Calculated columns let you define simple transformations (as SELECT statements) for quick, last-mile data preparation.
You can define any valid, non-aggregate SQL snippets that can be included in a SELECT clause. Note that this means you can reference multiple columns in your calculated column queries.
Here are some examples:
To create a Table chart with clickable links, you can use a calculated column to augment the underlying data with HTML. The following snippet performs string concatenation to generate HTML using each row’s value for
CONCAT('<a href="https://github.com/", repo, '/issues', parent_id, ">', title, '</a>')
For a more human-friendly presentation in visualizations, you often want to re-label group names in your data.
Case When is_purchased is 0 then 'No' When is_purchased is 1 then 'Yes' Else 'N/A’ End
Converting / casting column types
CAST(sales_cts) as int)
Calculating number of days between two date columns
DATE_DIFF(DATE '2010-07-07', DATE '2008-12-25', DAY)
Ultimately, the end-user facing features of Superset (like the ones discussed in this post) help you generate more complex SQL queries.
- Virtual datasets, metrics, and calculated columns provide useful abstractions and superpowers to augment your queries.
- Explore provides a no-code, drag & drop UI for quickly generating queries that power visualizations.
Because the final artifact of the workflows in Superset is SQL, you can use SQL Lab to debug any of the queries that are written.
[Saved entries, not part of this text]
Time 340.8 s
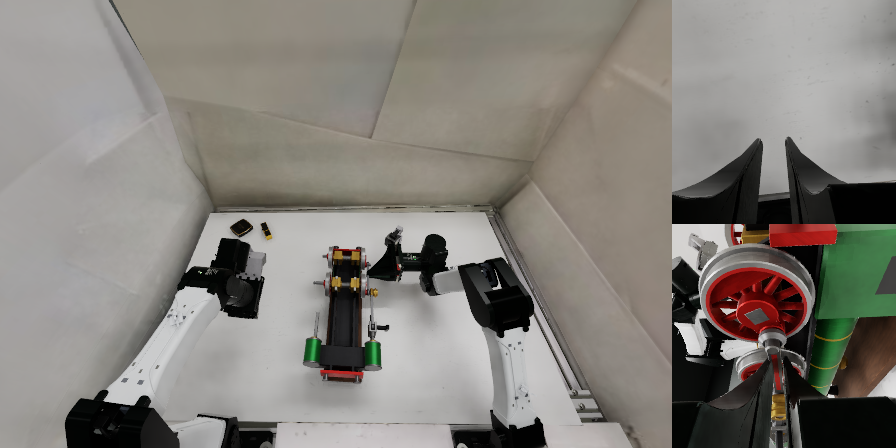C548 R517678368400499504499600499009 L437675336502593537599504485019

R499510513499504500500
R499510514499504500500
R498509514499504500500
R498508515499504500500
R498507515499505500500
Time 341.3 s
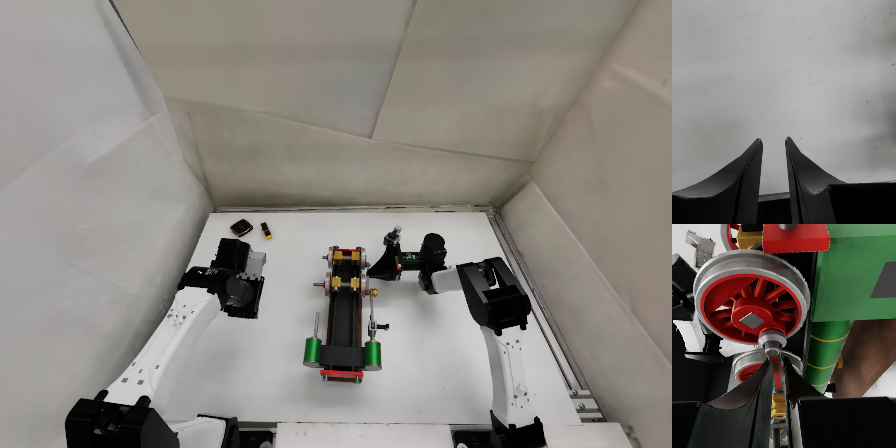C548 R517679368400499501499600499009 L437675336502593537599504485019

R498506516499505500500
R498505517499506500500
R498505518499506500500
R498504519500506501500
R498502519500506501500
When in Explore, select the hamburger menu in the top right corner and then select View Query to observe the query Superset generated. You can then copy, paste, and run the the query in SQL Lab (make sure you’ve selected the right database context from the drop-down menu while in SQL Lab).
An even faster method is to click Run in SQL Lab from the hamburger menu.
From here, you can:
- Inspect and internalize the shape of complex data, so you can discover what changes in your assumptions you may need to make
- Debug SQL query issues and update the relevant virtual dataset, metric, or calculated column
We'll end this post by mentioning the Semantic Layer documentation in our Preset Docs, which acts as a solid reference & complement to this post.